List Of Bad Girls Episodes
This follow list contains episode information and plot summaries for the ITV1 Drama television series Bad Girls. Note that episode titles given appeared in listings magazines, and were never used on-screen. However, they are used on the DVDs. Titles were not given for Series 5-8.
Read more about List Of Bad Girls Episodes: Summary, Series 1 (1999), Series 2 (2000), Series 3 (2001), Series 4 (2002), Series 5 (2003), Series 6 (2004), Series 7 (2005), Series 8 (2006)

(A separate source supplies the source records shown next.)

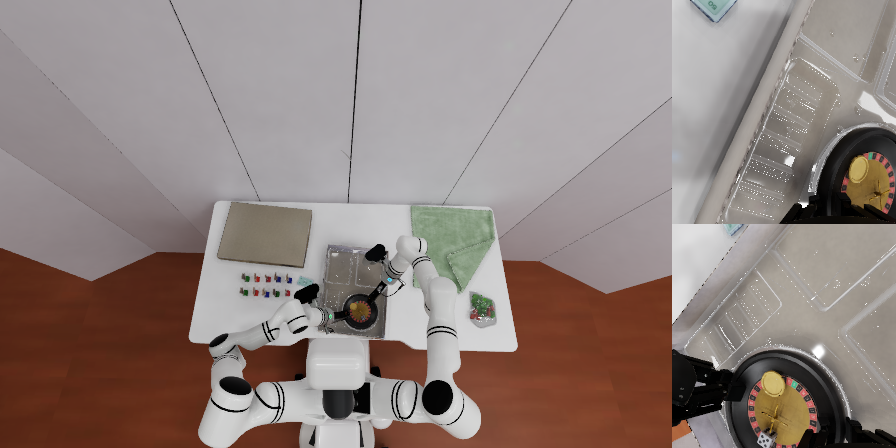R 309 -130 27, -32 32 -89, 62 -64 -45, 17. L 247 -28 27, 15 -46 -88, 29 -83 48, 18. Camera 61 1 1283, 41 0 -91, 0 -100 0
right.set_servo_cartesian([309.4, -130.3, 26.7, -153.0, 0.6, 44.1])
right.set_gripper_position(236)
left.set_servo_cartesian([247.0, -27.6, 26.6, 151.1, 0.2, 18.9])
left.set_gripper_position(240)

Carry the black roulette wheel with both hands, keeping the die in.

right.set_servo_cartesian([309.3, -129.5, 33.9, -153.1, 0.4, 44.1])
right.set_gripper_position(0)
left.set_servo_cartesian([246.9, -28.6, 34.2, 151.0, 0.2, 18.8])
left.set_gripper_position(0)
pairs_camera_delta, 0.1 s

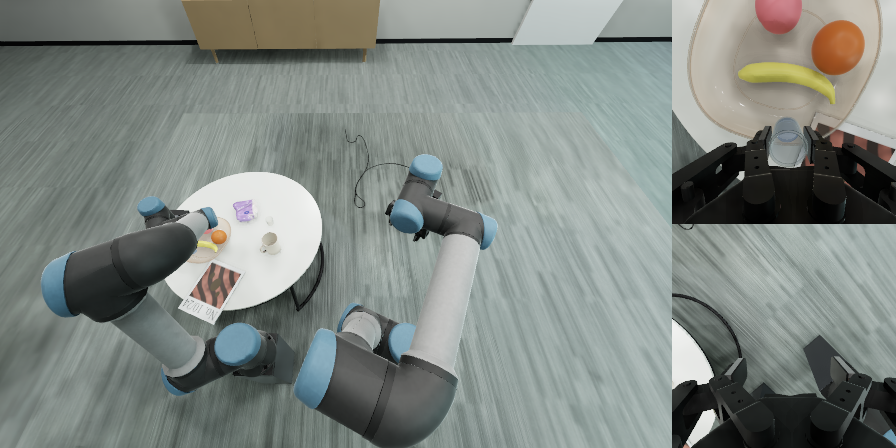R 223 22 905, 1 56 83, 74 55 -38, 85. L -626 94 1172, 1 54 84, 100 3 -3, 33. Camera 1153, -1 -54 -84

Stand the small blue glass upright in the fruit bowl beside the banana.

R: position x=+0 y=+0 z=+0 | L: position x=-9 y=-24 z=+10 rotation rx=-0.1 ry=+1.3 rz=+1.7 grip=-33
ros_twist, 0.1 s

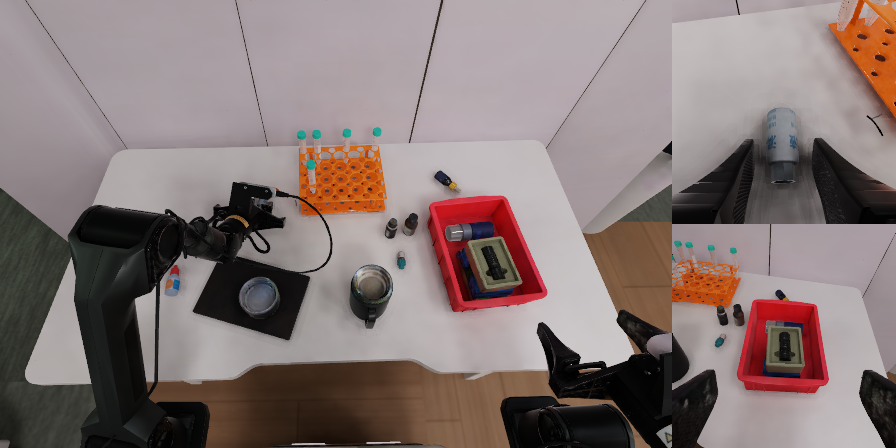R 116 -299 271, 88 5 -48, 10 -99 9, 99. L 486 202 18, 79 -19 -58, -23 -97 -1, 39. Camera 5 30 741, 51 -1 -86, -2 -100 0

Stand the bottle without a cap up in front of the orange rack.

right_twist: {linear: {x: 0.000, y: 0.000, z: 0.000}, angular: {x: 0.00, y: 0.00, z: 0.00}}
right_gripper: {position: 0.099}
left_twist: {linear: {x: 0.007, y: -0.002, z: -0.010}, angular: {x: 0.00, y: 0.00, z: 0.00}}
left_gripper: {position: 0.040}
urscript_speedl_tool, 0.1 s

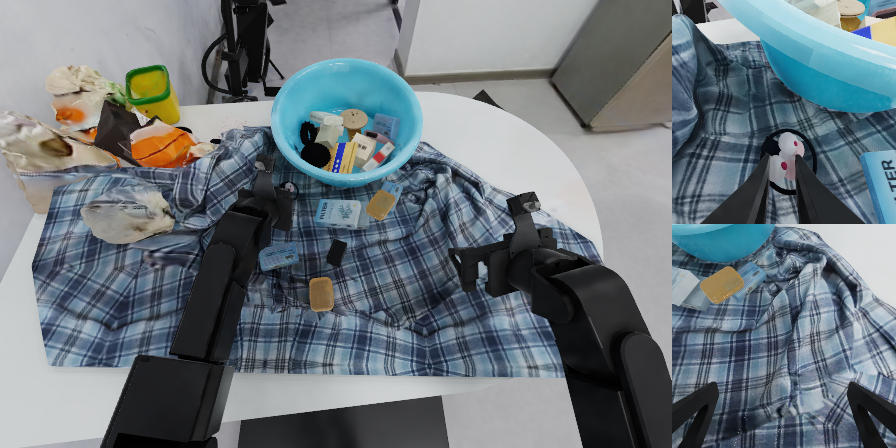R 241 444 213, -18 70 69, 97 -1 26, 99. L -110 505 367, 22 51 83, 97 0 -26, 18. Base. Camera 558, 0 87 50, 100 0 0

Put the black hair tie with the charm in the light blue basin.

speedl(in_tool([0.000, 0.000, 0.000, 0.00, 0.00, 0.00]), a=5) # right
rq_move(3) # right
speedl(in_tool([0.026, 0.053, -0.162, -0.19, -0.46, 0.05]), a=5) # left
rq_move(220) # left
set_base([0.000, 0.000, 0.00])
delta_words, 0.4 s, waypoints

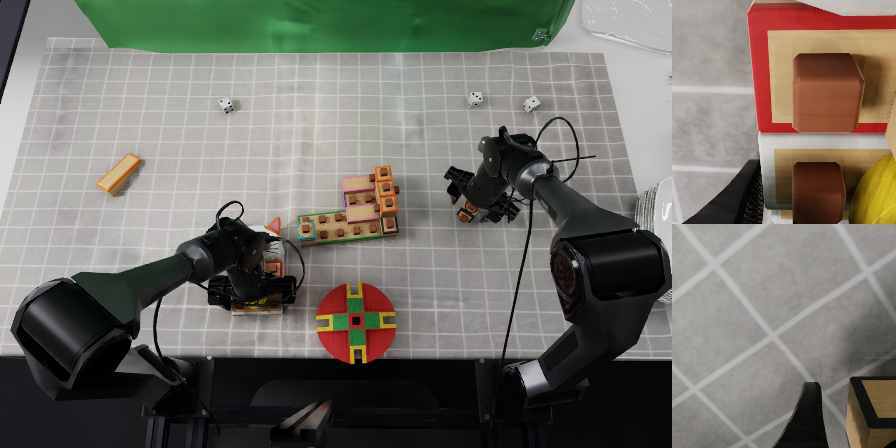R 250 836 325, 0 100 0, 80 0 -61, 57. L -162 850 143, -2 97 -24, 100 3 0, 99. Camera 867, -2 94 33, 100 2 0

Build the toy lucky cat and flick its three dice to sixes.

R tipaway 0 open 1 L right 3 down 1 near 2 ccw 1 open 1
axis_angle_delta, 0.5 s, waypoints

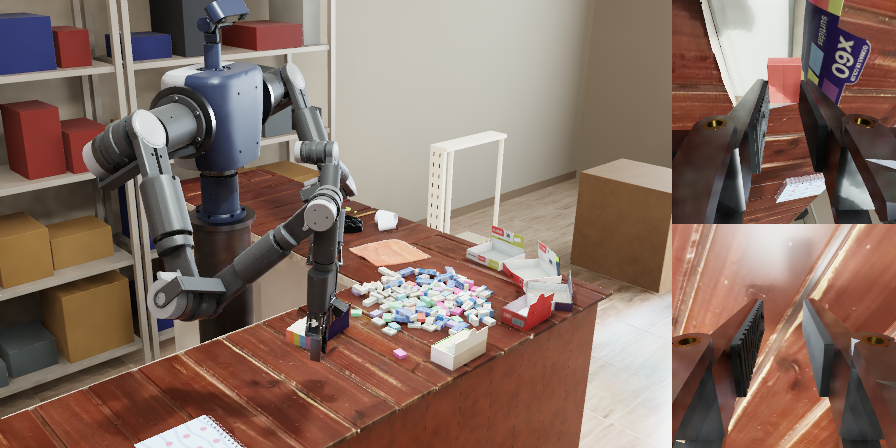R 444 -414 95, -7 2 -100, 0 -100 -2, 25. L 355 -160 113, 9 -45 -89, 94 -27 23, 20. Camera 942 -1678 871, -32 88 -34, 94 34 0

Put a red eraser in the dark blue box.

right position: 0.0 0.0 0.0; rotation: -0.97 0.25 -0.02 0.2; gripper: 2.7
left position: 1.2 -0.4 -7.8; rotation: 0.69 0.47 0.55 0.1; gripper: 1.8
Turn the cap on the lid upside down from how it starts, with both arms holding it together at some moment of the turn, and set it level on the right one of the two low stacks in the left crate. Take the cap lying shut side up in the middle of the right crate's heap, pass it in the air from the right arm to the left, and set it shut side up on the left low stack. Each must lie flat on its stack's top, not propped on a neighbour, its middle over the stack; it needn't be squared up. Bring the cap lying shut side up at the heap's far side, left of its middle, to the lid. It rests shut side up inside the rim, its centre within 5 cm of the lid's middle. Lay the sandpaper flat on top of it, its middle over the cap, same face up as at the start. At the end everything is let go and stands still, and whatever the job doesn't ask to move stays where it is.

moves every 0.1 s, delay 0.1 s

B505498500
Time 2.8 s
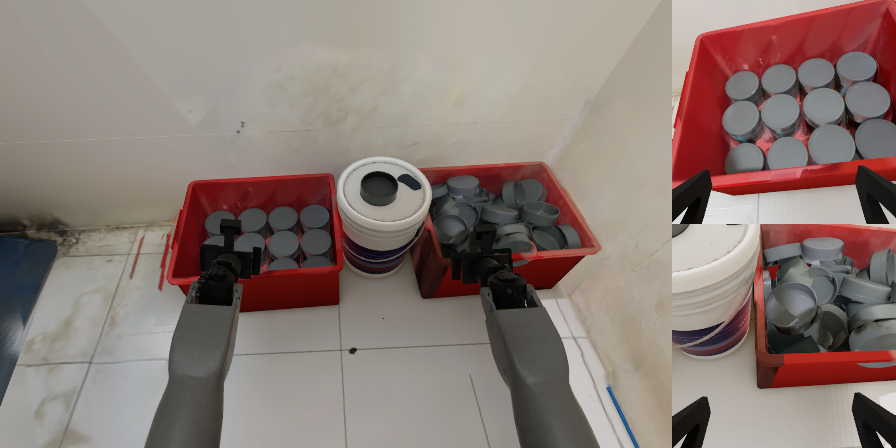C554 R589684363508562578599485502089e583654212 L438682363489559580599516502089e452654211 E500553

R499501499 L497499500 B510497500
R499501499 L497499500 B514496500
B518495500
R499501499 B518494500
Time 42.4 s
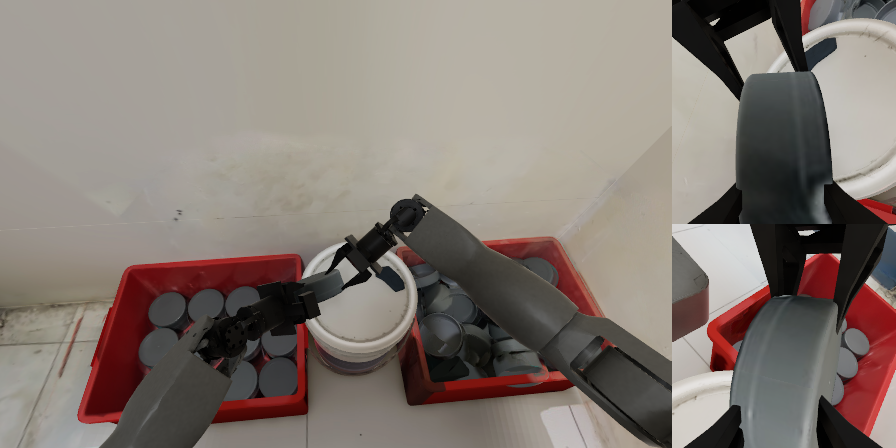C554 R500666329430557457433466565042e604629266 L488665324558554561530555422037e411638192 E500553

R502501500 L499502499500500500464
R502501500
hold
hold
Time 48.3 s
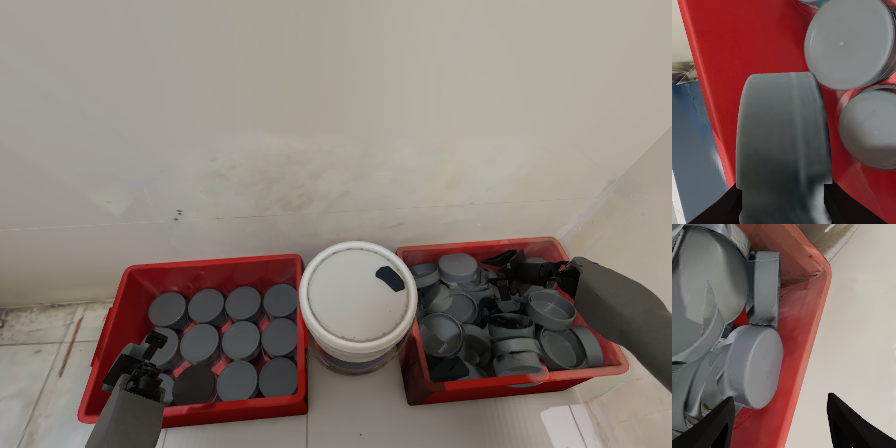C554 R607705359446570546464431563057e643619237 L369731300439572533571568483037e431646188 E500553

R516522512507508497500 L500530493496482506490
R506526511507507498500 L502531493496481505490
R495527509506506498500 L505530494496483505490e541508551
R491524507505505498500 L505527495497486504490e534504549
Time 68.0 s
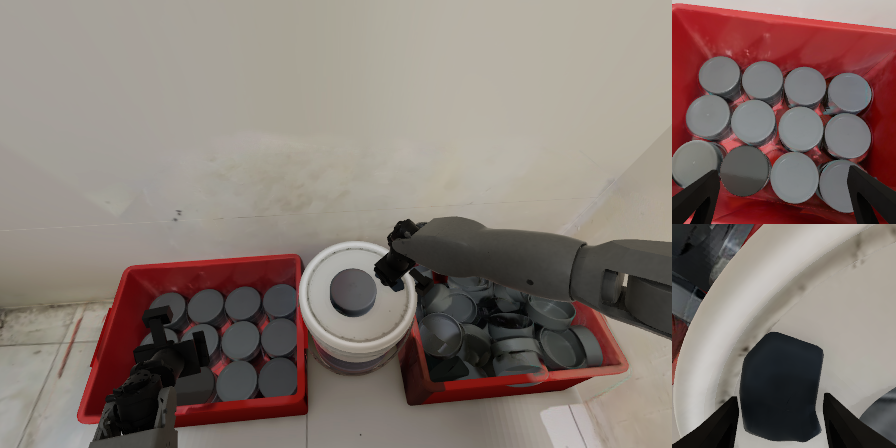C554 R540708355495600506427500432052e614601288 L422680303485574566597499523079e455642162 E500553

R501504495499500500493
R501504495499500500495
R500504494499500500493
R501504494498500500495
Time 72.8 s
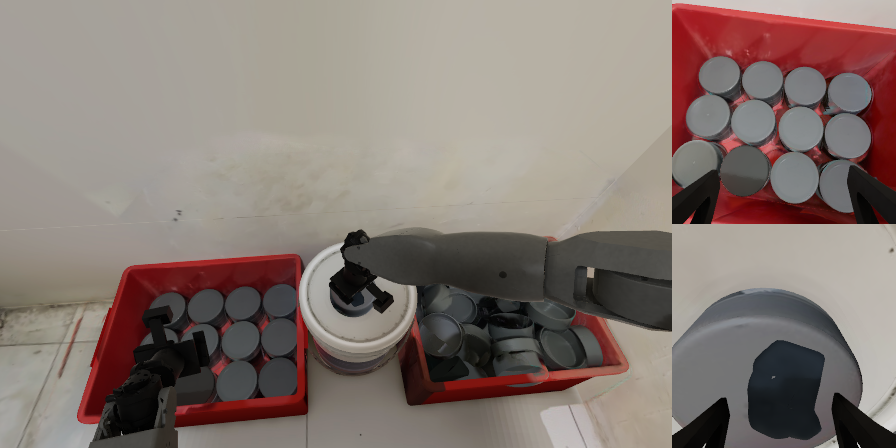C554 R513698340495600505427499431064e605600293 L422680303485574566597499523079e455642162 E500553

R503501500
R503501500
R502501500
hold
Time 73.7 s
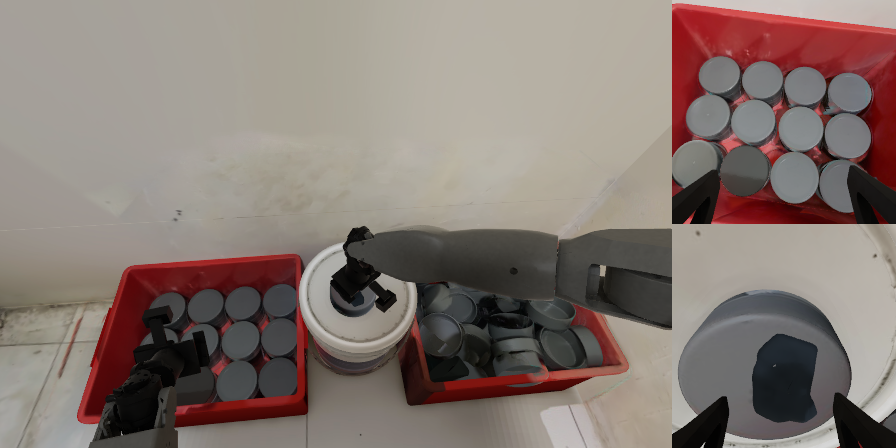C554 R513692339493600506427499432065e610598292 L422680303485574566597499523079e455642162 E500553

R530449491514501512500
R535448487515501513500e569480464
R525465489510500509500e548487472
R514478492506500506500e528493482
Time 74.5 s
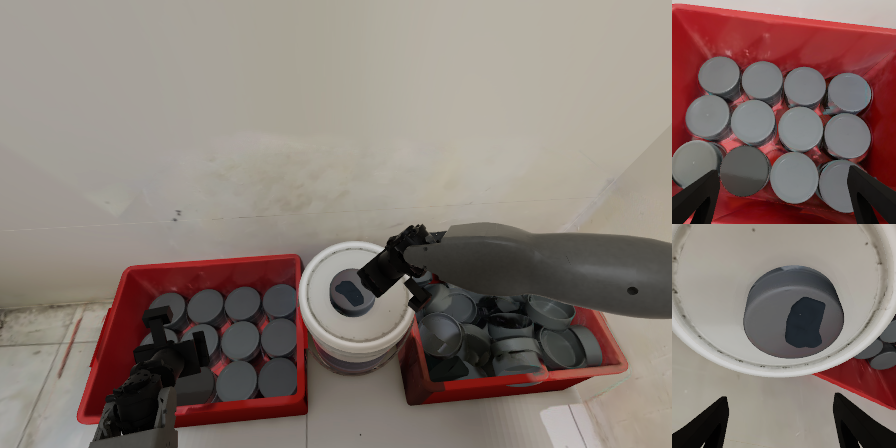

Famous quotes containing the words list of, list, bad, girls and/or episodes:
“Sheathey call him Scholar Jack
Went down the list of the dead.
Officers, seamen, gunners, marines,
The crews of the gig and yawl,
The bearded man and the lad in his teens,
Carpenters, coal-passersall.”
—Joseph I. C. Clarke (18461925)
“Sheathey call him Scholar Jack
Went down the list of the dead.
Officers, seamen, gunners, marines,
The crews of the gig and yawl,
The bearded man and the lad in his teens,
Carpenters, coal-passersall.”
—Joseph I. C. Clarke (18461925)
“A good cause can become bad if we fight for it with means that are indiscriminatingly murderous. A bad cause can become good if enough people fight for it in a spirit of comradeship and self-sacrifice. In the end it is how you fight, as much as why you fight, that makes your cause good or bad.”
—Freeman Dyson (b. 1923)
“At this age [912], in contrast to adolescence, girls still want to know their parents and hear what they think. You are the influential ones if you want to be. Girls, now, want to hear your point of view and find out how you got to be what you are and what you are doing. They like their fathers and mothers to be interested in what theyre doing and planning. They like to know what you think of their thoughts.”
—Stella Chess (20th century)
“Twenty or thirty years ago, in the army, we had a lot of obscure adventures, and years later we tell them at parties, and suddenly we realize that those two very difficult years of our lives have become lumped together into a few episodes that have lodged in our memory in a standardized form, and are always told in a standardized way, in the same words. But in fact that lump of memories has nothing whatsoever to do with our experience of those two years in the army and what it has made of us.”